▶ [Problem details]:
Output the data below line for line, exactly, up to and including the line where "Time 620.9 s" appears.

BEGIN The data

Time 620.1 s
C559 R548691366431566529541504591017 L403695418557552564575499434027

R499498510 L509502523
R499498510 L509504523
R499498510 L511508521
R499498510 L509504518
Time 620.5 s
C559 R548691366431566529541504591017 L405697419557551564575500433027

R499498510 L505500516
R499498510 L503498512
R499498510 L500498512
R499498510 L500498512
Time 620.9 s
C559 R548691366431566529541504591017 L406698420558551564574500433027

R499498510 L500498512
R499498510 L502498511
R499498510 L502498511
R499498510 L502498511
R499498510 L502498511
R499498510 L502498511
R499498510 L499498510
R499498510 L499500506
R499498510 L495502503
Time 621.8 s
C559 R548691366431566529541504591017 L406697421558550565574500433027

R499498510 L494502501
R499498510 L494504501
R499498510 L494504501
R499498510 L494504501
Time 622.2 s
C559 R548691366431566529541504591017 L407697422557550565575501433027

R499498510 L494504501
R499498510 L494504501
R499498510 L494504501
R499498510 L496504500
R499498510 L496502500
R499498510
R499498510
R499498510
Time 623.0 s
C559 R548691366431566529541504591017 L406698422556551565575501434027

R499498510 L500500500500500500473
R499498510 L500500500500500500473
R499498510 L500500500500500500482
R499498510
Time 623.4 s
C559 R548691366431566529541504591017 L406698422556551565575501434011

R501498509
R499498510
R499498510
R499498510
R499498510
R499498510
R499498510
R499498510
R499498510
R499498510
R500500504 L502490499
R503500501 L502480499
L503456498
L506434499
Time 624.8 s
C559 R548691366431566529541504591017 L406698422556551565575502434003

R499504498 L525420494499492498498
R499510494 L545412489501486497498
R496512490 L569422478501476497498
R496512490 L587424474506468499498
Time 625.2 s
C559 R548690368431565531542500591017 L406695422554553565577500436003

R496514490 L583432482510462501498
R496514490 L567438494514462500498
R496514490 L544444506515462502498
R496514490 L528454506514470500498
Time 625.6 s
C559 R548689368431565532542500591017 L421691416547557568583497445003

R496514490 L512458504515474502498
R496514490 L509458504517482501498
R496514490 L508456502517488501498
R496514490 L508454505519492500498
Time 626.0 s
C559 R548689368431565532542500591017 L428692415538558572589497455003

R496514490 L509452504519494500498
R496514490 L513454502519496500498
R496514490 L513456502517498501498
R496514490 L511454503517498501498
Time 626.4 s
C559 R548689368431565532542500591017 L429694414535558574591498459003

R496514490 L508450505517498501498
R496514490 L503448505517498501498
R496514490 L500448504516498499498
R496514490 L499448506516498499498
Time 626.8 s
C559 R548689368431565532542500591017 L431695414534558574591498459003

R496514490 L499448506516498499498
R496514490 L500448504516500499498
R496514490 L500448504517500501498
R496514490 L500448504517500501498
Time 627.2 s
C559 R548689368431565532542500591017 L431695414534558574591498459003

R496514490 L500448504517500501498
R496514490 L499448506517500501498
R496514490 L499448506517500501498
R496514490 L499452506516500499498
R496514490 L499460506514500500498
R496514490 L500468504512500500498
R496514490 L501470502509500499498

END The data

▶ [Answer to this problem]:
Time 620.1 s
C559 R548691366431566529541504591017 L403695418557552564575499434027

R499498510 L509502523
R499498510 L509504523
R499498510 L511508521
R499498510 L509504518
Time 620.5 s
C559 R548691366431566529541504591017 L405697419557551564575500433027

R499498510 L505500516
R499498510 L503498512
R499498510 L500498512
R499498510 L500498512
Time 620.9 s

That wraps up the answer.